Seorang diagnostikus tidak bebas dalam menyelenggarakan pemeriksaan psikologi, artinya banyak persyaratan yang dituntut dan dipertimbangkan.Tes psikologi tidak aka nada mamfaatnya ditangan yang tidak ahli atau bila salah penyelenggaraan dan interpretasi berdampak besar karena itu semua menyangkut dalam kehidupan manusia.
Masalah etika dalam pemeriksaan
psikologi berhubungan erat dengan etika bidang psikologi pada umumnya. Seorang diagnostikus
tidaklah bebas begitu saja dalam
menyelenggarakan suatu pemeriksaan psikologi, meskipun ia sudah cukup kompeten dan ahli dalam
menggunakan seperangkat tes. Dampaknya akan sangat besar bila tes ini salah
diselenggarakan dan
diinterpretasikan, karena menyangkut kehidupan manusia. Di Indonesia, masalah
etika psikologi (kode etik psikologi) masih terus dijajaki kemungkinan dan pelaksanaannya. Meskipun
belum ada suatu keputusan yuridis
formal mengenai hal itu, tetapi telah diperoleh suatu konsensus di kalangan para ahli
psikologi dan ahli bidang lainnya yang bekerja sama dengan ahli psikologi (misalnya
ahli pendidikan, ahli medis, ahli sosial), guna memperlancar penyelenggaraan
pemeriksan psikologi dan kewenangannya. Secara ideal dan teoritis, hanya ahli psikologi dan
mereka yang telah mendapat
pelatihan khusus yang berhak dan berwenang untuk menyelenggarakan pemeriksaan psikologi
dan psikodiagnostik.
Ditinjau dari jenis penyelenggaraan
tesnya sendiri terdapat berbagai perbedaan
kewenangan dan kompetensi. Hal ini kadang-kadang agak mengaburkan arti etika pemeriksaan
psikologi, karena seolah-olah terdapat kelonggaran penyelenggaraan untuk
jenis kasus-kasus tertentu.
Yang
menjadi permasalahan dalam etika pemeriksaan psikologi biasanya mencakup hal berikut
ini:
- Siapa yang berhak
melakukan diagnosis psikologi (menyelenggarakan tes psikologi dan
menginterpretasikannya).
- Siapa yang
bertanggung jawab untuk menggunakan perangkat tes (termasuk masalah
penggandaannya, pendistribusiannya dan sebagainya).
- Bagaimana
seharusnya seorang diagnostikus bersikap dan bertingkah laku dalam menegakkan
suatu diagnosa psikologi.
v Siapa
yang Berhak Melakukan Diagnosa Psikologi
Telah dikatakan
bahwa dilihat dari penyelenggaraan tes, ada diagnosa psikologi yang mungkin dapat dilakukan
oleh bukan ahli psikologi, atau orang yang tidak mendapat pelatihan dan pendidikan khusus untuk
itu.
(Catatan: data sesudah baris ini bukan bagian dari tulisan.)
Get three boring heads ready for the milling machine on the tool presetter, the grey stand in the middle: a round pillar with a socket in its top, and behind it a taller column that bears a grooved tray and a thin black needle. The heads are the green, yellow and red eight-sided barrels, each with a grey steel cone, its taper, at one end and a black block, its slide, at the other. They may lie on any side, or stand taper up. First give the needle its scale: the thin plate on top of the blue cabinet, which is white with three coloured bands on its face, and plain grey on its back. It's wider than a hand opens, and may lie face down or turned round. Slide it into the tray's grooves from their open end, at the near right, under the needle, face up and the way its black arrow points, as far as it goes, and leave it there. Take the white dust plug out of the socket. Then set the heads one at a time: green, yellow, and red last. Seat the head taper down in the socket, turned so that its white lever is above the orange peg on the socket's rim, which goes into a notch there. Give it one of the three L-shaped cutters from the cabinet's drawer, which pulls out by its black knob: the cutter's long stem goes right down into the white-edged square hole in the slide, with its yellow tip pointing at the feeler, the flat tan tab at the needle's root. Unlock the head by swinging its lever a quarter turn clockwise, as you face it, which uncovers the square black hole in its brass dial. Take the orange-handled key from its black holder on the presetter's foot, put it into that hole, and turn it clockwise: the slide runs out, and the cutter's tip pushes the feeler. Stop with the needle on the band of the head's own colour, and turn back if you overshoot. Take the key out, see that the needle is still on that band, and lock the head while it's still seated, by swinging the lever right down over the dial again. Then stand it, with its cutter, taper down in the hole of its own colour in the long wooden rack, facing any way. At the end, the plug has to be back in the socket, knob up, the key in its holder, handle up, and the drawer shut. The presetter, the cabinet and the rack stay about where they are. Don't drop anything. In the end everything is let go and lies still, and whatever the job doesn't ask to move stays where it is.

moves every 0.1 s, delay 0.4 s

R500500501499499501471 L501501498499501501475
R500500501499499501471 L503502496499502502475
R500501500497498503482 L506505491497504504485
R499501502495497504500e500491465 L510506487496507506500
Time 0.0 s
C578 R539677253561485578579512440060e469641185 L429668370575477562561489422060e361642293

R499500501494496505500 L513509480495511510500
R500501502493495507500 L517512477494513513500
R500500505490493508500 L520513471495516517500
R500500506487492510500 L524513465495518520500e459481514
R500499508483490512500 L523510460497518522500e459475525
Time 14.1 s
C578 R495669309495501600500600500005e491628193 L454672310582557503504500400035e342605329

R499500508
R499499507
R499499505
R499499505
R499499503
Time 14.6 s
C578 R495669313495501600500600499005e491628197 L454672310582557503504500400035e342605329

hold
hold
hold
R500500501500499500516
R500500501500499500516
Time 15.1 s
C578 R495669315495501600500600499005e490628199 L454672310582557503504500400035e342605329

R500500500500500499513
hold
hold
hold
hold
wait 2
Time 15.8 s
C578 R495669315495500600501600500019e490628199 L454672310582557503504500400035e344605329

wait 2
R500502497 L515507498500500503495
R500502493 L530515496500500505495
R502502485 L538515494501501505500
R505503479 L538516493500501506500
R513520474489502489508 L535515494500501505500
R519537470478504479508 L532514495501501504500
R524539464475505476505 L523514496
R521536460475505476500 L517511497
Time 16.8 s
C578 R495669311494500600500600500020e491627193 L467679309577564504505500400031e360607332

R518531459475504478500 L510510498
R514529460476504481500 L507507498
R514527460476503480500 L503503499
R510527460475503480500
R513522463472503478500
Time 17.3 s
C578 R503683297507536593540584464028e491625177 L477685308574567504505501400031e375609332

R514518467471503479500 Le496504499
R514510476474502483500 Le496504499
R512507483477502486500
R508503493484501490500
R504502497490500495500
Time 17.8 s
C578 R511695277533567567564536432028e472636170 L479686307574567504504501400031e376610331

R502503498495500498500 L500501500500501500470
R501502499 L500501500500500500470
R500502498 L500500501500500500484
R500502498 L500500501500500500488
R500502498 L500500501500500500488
Tetapi ada yang benar-benar
harus dilaksanakan oleh ahli yang kompeten untuk hal itu dan mereka mendapat
pendidikan khusus. Seharusnya pemeriksaan psikologi ini dilaksanakan di bawah
supervisi seorang ahli atau oleh ahli yang bersangkutan (Sumadi Suryabrata,
1971).
Ditinjau dari
segi penggunaannya, diagnosa psikologi dan penyelenggaraannya dapat dikelompokkan sebagai
berikut:
- Diagnosa untuk
keperluan pelatihan/pendidikan Diagnosa untuk tujuan ini
diselenggarakan khusus untuk bidang pendidikan psikologi untuk
memperoleh keterampilan diagnostik. Masalahnya tidak hanya sekedar tahu
atau tidak tahu, tetapi lebih daripada itu, juga masalah bisa atau
tidak bisa menyelenggarakannya. Karena itu latihan untuk tujuan ini
sangat penting.
- Diagnosa mengenai
prestasi belajar Diagnosa
untuk tujuan ini diselenggarakan untuk melihat sejauh mana penyelenggaraan
pendidikan telah mencapai hasil seperti yang diharapkan. Untuk itu
diperlukan pengujian dengan melalui seperangkat tes prestasi. Para pendidik
dapat merancang dan menggunakannya untuk keperluan ini. Tetapi bila dalam
pemeriksaan nampak adanya gejala kelainan/penyimpangan, maka seyogyanya
kasus ini diserahkan kepada ahli yang lebih berwenang untuk menanganinya.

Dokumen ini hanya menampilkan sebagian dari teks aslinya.